二十回目 リア充に決闘を!
なんか、前と展開が似てる気が・・・
「では、簡単な確認でが、両者のどちらかが戦闘不能、もしくは降参を宣言した場合、決着と見なす。また、審判の私が、勝負あったと判断した場合も同様に決着とする」
向かい合うように立つ、俺とアトス・ネイトリンの間。ちょうど真ん中のあたりに立ったベルードが、決闘の説明を行っている。
決闘しろ!と叫ぶアトスをベルードともう一人のリュノアさんが説得をしようとしたのだが、まったく聞く耳をもたず。
決闘するにも。アトスの状況を見るに、普通の怪我で済むとは思えず。
じゃあ、納得のいくまで闘ってもらい、危ないなと思ったら誰かが止めようか!
そしたら、審判いるんじゃね?
では、審判は、ベルードに決定! 審判よろしくね♪
みたいな流れで、あれよあれよと決闘することが決まり、さらには審判までいつのにか決定してしまった挙句・・・。
「この状況に至る、と」
『今更じゃな』
溜息と共に出た呟きに、同調するように返してくる。
『まぁ、事ここに至っては嘆いたところで、さして変わらん。
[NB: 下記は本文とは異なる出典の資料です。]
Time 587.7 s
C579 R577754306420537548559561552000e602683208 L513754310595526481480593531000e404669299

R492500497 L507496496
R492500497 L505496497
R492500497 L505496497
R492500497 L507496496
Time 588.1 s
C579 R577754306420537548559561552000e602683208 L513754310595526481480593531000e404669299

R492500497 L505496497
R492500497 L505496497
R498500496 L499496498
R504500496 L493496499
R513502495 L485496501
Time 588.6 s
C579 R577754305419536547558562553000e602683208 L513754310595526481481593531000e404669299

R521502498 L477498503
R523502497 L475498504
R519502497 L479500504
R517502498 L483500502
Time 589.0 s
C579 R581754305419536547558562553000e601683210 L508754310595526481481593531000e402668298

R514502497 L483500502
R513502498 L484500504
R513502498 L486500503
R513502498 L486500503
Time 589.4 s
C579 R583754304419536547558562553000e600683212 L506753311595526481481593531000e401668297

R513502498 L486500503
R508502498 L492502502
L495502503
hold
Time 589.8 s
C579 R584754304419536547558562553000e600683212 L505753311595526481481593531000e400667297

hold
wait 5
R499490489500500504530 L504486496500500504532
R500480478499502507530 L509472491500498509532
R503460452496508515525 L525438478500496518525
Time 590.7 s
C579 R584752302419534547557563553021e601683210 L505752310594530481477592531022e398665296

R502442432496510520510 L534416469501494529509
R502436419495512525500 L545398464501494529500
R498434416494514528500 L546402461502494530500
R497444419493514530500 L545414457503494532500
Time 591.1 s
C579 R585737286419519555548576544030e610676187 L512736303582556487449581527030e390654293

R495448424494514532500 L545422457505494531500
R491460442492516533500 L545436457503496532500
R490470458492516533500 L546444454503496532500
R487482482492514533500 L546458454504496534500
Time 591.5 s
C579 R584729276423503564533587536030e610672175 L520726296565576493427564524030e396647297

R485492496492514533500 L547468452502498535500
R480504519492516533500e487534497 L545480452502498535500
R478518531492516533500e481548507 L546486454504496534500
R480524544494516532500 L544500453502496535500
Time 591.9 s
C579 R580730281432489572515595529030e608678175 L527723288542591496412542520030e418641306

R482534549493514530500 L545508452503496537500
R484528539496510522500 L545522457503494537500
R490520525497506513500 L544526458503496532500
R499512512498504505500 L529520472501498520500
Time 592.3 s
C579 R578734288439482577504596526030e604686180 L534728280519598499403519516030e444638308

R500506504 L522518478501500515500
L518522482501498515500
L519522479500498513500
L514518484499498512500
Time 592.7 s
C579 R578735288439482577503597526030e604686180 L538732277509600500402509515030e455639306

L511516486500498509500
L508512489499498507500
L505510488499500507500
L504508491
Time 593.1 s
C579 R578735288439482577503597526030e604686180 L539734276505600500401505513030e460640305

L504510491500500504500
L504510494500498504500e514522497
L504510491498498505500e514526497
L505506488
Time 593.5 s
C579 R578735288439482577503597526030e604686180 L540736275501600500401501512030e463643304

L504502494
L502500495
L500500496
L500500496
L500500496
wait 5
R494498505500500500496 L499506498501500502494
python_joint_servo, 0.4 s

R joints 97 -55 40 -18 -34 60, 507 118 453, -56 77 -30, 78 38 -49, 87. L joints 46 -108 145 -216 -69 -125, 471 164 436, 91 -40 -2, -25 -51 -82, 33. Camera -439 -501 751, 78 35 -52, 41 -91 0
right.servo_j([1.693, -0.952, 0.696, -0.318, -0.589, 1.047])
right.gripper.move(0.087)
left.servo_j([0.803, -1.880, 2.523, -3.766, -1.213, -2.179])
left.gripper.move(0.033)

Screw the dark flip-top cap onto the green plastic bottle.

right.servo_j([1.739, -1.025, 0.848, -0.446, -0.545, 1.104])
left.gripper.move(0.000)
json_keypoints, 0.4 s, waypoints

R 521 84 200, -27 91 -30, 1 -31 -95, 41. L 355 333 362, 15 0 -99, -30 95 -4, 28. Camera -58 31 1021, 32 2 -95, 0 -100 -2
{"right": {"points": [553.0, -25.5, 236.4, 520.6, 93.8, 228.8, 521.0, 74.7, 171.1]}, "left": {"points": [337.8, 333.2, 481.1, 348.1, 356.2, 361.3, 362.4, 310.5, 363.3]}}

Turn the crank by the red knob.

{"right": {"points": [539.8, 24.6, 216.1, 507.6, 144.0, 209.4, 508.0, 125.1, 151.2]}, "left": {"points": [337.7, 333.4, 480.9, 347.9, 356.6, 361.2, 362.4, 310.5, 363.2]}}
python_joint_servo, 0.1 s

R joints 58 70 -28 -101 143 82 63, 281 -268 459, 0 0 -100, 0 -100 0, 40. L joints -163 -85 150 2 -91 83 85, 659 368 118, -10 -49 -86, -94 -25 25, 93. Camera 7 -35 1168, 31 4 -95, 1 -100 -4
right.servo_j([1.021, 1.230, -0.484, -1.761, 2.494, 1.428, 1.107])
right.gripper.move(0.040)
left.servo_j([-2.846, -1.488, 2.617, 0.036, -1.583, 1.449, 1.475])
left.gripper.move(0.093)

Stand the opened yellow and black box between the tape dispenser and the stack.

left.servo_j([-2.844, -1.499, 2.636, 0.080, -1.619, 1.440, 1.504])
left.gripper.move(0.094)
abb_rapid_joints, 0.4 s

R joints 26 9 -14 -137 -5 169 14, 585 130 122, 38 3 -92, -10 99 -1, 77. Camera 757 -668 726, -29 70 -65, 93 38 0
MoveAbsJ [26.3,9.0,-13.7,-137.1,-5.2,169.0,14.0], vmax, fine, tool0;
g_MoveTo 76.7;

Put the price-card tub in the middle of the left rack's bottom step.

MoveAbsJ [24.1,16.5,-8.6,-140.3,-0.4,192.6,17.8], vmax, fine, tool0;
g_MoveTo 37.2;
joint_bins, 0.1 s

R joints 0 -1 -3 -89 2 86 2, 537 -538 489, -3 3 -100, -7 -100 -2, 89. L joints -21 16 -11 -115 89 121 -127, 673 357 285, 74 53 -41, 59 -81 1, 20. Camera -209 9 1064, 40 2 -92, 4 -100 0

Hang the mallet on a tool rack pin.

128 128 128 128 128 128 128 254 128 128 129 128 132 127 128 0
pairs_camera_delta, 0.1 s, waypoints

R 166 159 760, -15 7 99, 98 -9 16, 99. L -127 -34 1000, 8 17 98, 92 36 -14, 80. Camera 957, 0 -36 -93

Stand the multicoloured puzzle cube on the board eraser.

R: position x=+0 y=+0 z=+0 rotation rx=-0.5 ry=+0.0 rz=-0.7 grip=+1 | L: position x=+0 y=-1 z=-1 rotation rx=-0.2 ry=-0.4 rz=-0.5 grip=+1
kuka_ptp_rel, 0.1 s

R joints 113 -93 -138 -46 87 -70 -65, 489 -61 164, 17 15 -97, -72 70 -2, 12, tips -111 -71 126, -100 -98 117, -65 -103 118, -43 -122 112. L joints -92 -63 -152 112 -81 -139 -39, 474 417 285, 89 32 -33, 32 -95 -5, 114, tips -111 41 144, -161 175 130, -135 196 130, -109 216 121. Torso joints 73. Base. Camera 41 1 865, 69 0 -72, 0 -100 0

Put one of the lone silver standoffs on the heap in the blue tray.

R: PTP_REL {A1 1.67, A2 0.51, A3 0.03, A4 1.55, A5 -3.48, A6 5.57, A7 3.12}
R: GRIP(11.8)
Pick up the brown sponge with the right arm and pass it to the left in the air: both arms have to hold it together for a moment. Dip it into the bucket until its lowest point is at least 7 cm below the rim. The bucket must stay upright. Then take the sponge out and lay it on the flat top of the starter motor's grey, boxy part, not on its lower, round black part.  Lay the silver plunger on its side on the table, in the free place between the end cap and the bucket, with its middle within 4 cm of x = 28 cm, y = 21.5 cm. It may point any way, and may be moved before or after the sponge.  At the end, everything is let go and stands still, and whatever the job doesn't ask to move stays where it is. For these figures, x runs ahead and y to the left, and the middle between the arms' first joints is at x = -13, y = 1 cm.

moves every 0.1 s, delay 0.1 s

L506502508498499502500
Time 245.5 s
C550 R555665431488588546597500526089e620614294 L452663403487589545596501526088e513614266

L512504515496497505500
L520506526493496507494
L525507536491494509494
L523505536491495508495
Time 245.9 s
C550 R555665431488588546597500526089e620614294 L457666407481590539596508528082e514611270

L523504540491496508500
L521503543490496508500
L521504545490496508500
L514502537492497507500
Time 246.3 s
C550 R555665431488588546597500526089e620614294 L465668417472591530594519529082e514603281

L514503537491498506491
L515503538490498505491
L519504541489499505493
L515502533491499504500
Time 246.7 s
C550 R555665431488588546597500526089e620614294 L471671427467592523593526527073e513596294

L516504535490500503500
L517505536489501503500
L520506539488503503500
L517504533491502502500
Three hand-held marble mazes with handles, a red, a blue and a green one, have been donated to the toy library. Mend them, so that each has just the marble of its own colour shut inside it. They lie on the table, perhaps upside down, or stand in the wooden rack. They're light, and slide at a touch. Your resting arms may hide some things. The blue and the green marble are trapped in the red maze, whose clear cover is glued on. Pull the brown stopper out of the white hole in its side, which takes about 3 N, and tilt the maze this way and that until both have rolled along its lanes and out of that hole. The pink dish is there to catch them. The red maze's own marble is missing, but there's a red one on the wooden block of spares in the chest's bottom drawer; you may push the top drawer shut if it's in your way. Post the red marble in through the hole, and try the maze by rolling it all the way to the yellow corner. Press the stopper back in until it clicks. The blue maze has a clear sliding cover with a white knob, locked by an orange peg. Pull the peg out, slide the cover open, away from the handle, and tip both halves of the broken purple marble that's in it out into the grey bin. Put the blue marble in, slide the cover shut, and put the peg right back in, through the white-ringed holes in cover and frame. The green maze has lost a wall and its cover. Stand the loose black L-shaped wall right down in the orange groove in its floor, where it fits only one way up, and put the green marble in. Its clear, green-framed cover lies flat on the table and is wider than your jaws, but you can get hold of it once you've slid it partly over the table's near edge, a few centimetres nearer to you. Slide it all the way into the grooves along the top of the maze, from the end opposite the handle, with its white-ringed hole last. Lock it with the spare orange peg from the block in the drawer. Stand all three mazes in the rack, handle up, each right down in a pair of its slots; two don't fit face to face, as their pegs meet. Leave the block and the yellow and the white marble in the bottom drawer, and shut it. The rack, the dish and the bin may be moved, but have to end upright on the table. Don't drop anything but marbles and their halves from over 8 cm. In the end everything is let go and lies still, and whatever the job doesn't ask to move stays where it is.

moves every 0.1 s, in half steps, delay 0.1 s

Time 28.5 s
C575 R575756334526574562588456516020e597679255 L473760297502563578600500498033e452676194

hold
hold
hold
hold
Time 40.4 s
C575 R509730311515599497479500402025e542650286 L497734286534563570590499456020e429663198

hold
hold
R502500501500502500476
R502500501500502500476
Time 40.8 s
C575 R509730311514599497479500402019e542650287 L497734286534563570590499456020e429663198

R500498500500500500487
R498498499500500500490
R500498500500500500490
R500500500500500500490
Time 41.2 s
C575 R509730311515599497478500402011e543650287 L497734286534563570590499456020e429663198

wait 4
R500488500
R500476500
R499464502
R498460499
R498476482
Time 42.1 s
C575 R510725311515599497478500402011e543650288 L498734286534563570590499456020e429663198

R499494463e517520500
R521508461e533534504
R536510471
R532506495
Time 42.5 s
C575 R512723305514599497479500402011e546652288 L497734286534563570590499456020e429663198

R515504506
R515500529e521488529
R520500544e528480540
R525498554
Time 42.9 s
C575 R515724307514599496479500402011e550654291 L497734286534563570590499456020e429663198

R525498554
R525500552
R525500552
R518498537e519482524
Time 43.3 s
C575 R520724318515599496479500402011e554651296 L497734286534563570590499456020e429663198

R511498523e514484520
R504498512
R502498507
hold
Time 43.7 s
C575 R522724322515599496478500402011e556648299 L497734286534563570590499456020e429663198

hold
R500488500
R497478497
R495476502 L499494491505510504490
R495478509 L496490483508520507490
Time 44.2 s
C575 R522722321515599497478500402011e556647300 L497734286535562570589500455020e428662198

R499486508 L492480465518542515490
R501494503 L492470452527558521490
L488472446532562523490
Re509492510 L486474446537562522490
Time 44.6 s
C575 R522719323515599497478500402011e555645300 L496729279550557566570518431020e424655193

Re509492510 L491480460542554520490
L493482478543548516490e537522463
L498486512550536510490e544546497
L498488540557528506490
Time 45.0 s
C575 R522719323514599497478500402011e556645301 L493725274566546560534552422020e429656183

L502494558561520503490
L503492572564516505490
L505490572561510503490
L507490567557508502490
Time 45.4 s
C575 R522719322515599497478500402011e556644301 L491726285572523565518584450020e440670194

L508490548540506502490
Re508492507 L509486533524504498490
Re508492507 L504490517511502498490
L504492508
ご愁傷様じゃな、主よ』
『・・・慰め、ありがとよ』
まぁ、ここまで来たら、腹くくるしかないか。
憂鬱とした気分を吐き出すように、息を吐き出す。
吐き出すと同時に気持ちを切り替える。
改めて相手―――アトスを見る。
アトスはベルーガの話を聞きながらも、いまだに俺を睨んできている。
その目には、強い敵意が見て取れた。
羽織っていた外套はすでに脱ぎ、そこには魔術師が着るようなローブではなく、革製の簡素な鎧を着た立っている。
その鎧姿を見て、俺は自分の認識を改める。
先ほどの外套についていたブローチの紋様から察するに、この国の魔術師団に所属だと思ったのだが・・・。
しかし、実際アトスが来ているのは魔術師が着るようなローブではなく、簡素とはいえ革鎧だ。
魔術師じゃないのか?
そうあれやこれやと考えていると、少し離れたところに立っていた女性―――リュノアさんが俺に近づいてきた。
なんでリュノアさんだけ、「さん」付けかだって?
それは、リュノアさんが「綺麗なおねぃさん」だからだ!
『バカじゃな・・・』
そこ、ボソッと突っ込まない!
「えーと・・・ライハ、くんだったかしら?」
俺の近くにきたリュノアさん(綺麗な金色の髪を首の後ろ辺りで一つにくくっている―――いわゆるポニーテール! 最高です!)が、名前を確かめるように話しかけてくる。
「はい、ライハ・バーミアスと言います。確か、リュノアさん、でよかったですか?」
『うわ、主が変じゃ』
失敬な!
俺はいつも紳士だ(綺麗なおねぃさん限定)!
リュノアさんは、ホッとしたような表情をして
「うん。リュノア・ネイトリンといいます。リュノアと呼んでくださいね。ちなみに、キミに決闘を申し込んだのは、わたしの弟なの」
・・・・・・はい?
「ごめんね。なんか弟が迷惑かけて。普段はいきなりあんなこと言う子じゃないんだけど・・・」
俺に向かって申し訳なさそうに謝ってくるリュノアさん。
そんな、シュンとした表情も綺麗です!
それよりも・・・
「・・・・・・弟、さん・・・なんですか?」
『弟』という言葉に呆然としながら、リュノアさんに聞き返す俺。
そんな俺に、不思議がりながらもリュノアさんが答えてくれる。
「うん。アトス・ネイトリン。わたしの弟だよ。少しヤンチャだけど、悪い子じゃないから仲良くしてあげてね?」
何かを期待するようなリ目で俺を見るリュノアさん。
しかもその表情は、本当に、弟のことを心から想っているのが、初対面にも関わらず伝わってくるくらいで・・・・・・。
・・・・・・うん。
・・・・・・決定!
「・・・・・・ぅだ・・・」
「なに、ライハくん?」
俺の声が聞こえなかったのか、聞き返してくるリュノアさん。
「・・・・決闘だ・・・」
「え?」
今度は聞こえたのか、目が点になるリュノアさん。
そして、俺の声に反応したのか、こちらを向く、ベルードとアトス。
そんな三人を前にして、俺は、力の限り叫ぶ。
「決闘だ、このやろうぉぉぉぉぉぉぉぉぉ!!!!!!!」
リア充に対する、血の涙を流しながら。